Through SoloCoco's gentle and chemical-free processing, you receive cocoa products that contain more than 300 different healthy nutrients. The proportion of antioxidants occupies a very special position. With SoloCoco the proportion is at least four times higher than with dark chocolate and actually 20 times higher than with blueberries. Serotonin, also known as happiness hormone, is added to this. This results from the digestive process of theobromine, another important ingredient of our cocoa. Theobromine is Greek and by the way means "gods food".

WHAT DISTINGUISHES SOLOCOCO COCOA FROM MOST COMMERCIALLY AVAILABLE COCOA POWDERS, BAKERY COCOA OR CHOCOLATE?

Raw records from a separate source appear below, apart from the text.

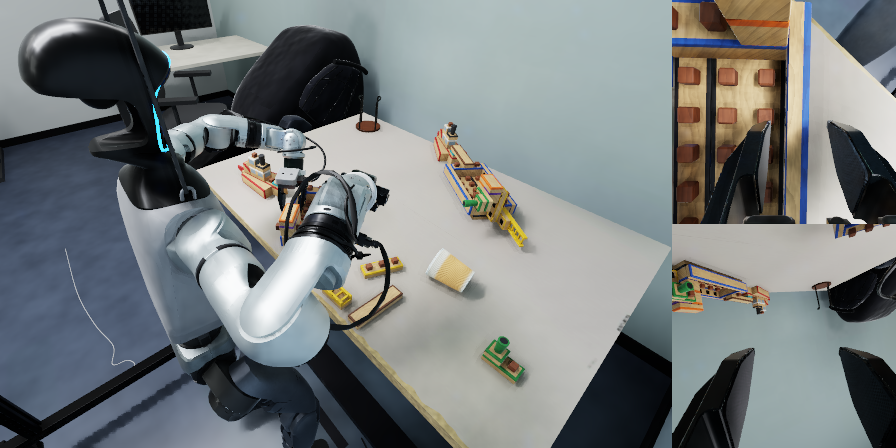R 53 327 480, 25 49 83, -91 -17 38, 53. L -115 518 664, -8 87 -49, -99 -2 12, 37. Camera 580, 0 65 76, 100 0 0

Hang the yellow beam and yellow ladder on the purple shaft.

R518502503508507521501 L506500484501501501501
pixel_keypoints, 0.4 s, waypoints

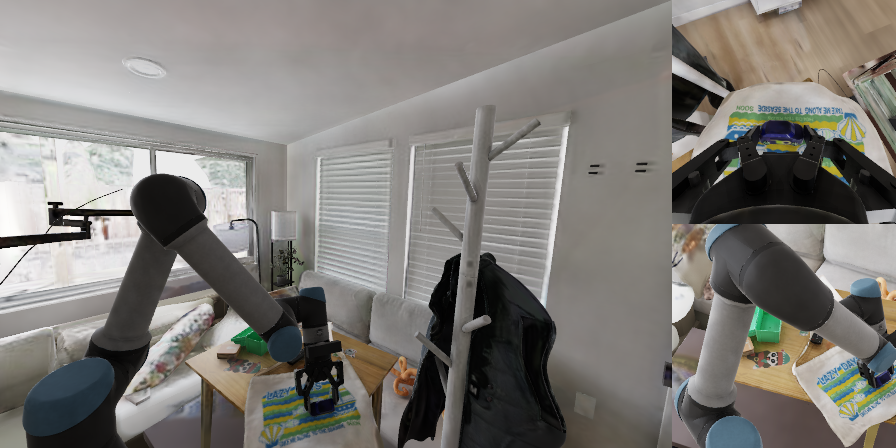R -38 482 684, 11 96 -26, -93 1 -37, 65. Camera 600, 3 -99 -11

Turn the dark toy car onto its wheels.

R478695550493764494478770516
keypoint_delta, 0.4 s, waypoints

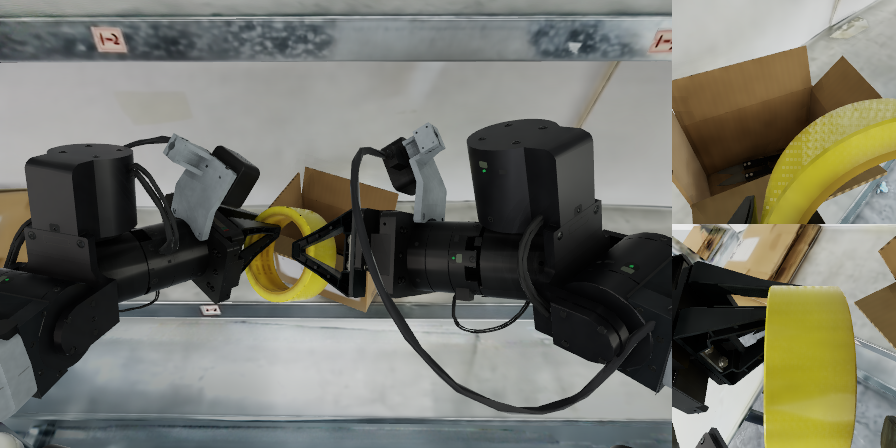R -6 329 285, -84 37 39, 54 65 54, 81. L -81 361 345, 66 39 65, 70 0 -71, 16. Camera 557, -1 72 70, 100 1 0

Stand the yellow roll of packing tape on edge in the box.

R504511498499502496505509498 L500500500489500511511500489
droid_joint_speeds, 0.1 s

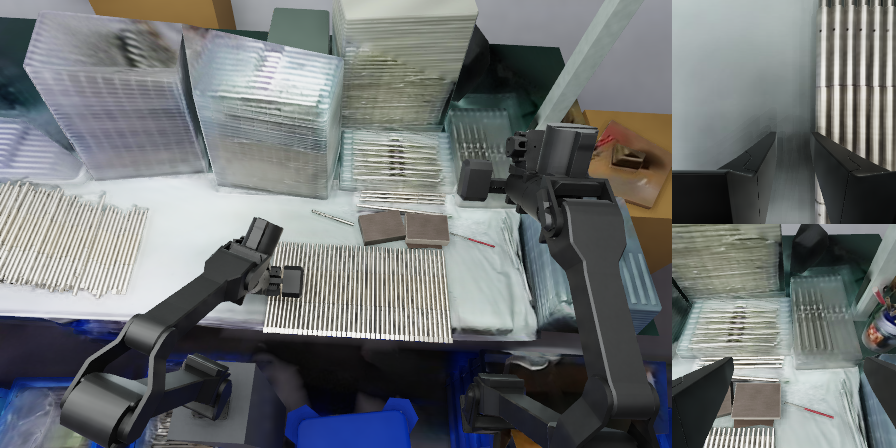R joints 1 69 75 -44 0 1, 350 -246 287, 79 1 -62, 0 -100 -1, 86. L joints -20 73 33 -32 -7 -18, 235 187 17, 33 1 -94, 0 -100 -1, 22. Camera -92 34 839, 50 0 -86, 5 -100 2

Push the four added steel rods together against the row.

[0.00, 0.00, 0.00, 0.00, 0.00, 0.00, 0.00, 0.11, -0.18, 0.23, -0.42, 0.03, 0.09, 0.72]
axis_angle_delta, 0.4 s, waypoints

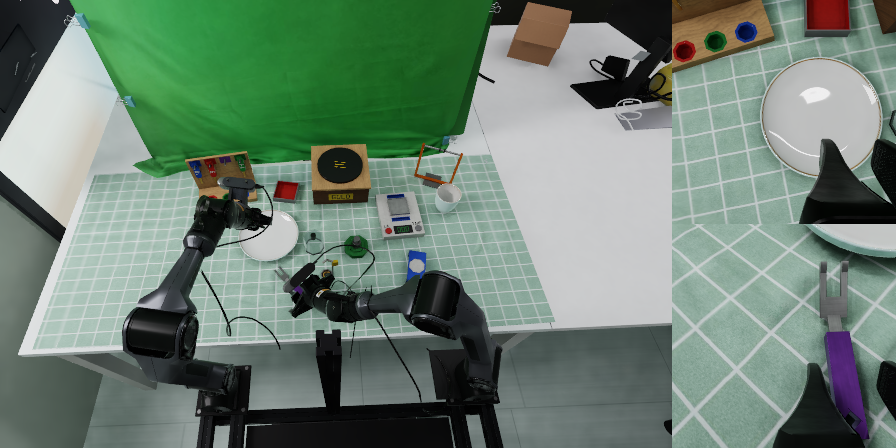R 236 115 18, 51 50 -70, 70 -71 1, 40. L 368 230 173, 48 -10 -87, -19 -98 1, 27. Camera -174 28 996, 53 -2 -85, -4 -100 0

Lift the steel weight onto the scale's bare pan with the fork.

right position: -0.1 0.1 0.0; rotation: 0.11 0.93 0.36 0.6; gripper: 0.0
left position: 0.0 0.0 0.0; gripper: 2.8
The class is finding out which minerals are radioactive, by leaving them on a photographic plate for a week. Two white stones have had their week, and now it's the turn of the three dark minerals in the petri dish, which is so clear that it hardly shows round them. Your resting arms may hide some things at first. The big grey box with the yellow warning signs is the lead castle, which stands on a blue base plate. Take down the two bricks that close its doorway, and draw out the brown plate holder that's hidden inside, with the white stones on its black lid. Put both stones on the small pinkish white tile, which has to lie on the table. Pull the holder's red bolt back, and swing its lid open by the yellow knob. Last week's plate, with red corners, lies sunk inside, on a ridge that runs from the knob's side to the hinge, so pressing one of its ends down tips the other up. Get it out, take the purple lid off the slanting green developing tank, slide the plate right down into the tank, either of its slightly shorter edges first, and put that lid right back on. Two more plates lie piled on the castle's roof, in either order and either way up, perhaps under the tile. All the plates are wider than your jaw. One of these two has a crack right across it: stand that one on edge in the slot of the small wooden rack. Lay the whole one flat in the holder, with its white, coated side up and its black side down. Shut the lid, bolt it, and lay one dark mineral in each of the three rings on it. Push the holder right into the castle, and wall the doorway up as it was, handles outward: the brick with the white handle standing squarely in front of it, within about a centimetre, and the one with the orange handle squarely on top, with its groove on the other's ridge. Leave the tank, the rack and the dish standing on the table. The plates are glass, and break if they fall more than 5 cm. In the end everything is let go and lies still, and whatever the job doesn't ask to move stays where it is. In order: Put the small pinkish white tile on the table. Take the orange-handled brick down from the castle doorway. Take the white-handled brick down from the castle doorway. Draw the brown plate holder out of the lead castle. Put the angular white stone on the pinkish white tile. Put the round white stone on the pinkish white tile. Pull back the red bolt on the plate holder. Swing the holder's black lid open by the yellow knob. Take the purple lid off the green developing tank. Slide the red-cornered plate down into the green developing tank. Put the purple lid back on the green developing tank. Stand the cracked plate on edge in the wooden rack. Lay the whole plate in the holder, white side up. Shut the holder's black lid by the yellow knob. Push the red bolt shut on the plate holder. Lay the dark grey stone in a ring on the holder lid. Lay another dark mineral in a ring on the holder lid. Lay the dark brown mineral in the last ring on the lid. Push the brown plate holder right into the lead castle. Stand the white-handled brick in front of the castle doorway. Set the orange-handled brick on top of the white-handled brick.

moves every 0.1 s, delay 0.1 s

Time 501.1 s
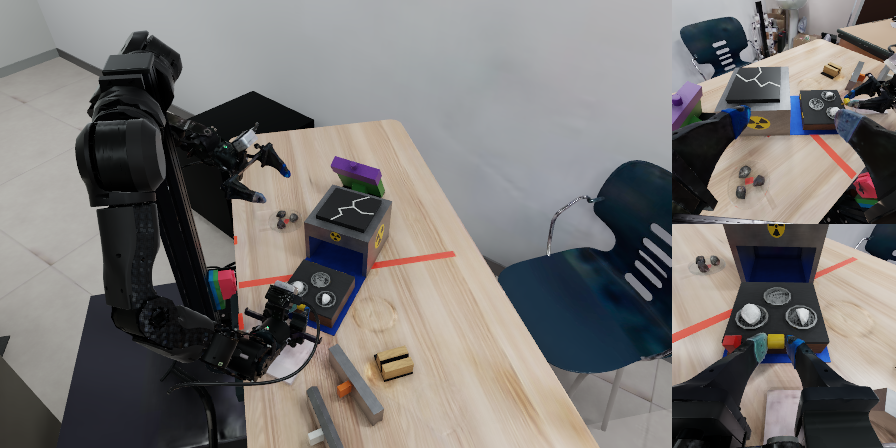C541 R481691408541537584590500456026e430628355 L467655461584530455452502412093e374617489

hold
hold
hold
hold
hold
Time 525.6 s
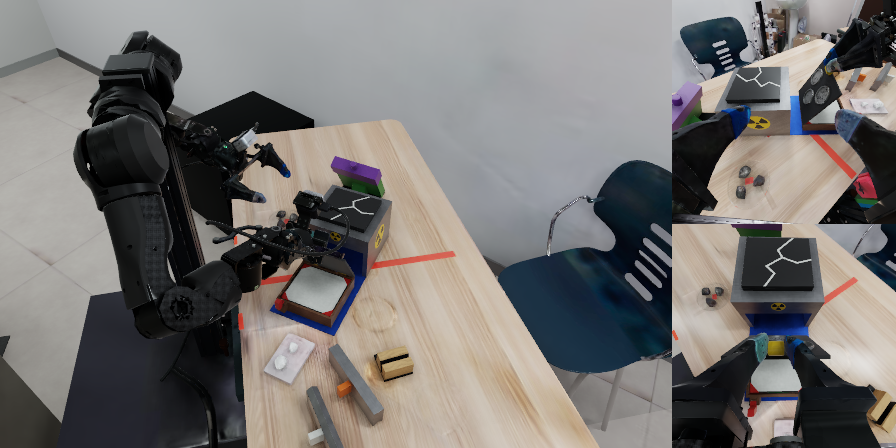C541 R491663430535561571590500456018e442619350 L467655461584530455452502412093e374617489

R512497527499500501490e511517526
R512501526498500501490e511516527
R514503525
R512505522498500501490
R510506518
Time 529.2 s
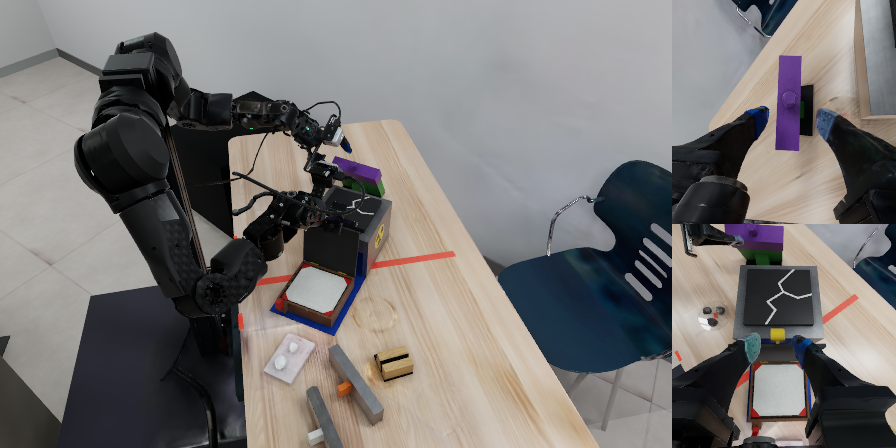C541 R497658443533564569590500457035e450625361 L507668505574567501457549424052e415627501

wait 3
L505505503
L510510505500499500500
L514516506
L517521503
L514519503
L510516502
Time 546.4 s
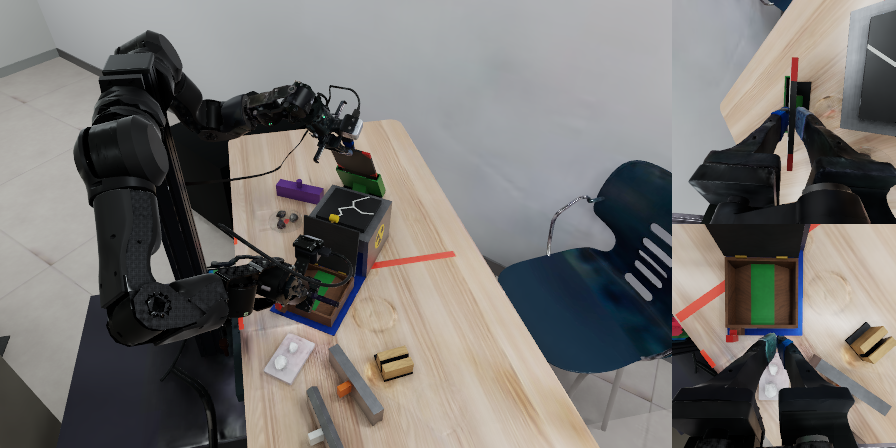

Certified Fair Trade processes and their regular inspection are a self-evident part of SoloCoco. Accordingly, there is no verifiable incidence of child labour. SoloCoco sends children to school and not to work. Above-average wages, training and promotion of employees are a standard. Likewise, it is the social projects for which a defined share of the proceeds is provided and which are used under the joint responsibility of the employees.

 

In addition to the social fair trade projects, raw food quality is another important difference that is lost when, as with most manufacturers, the Dutch process (alkalisation) is used and/or the dried cocoa beans are roasted. In the Dutch process, the fermented and dried beans are placed in a lye solution at approx. 125°C and soaked. The aim is to reduce the relatively sour taste that is produced during fermentation and at the same time make the colour slightly darker. This takes up to 2 days, but can be reduced to less than an hour by using a pressure cooker. Of course, after this process the quality of the raw food is broken and between 60 and 90% of the antioxidants are destroyed. This also massively reduces the cancer-reducing effect which many scientists assume. In addition, antioxidants are thought to slow down skin aging and wrinkling. Some major manufacturers also claim that this Dutch process is necessary for the cocoa to dissolve better in water. The same is true of the acid taste. This has not yet been scientifically proven. Just test it yourself!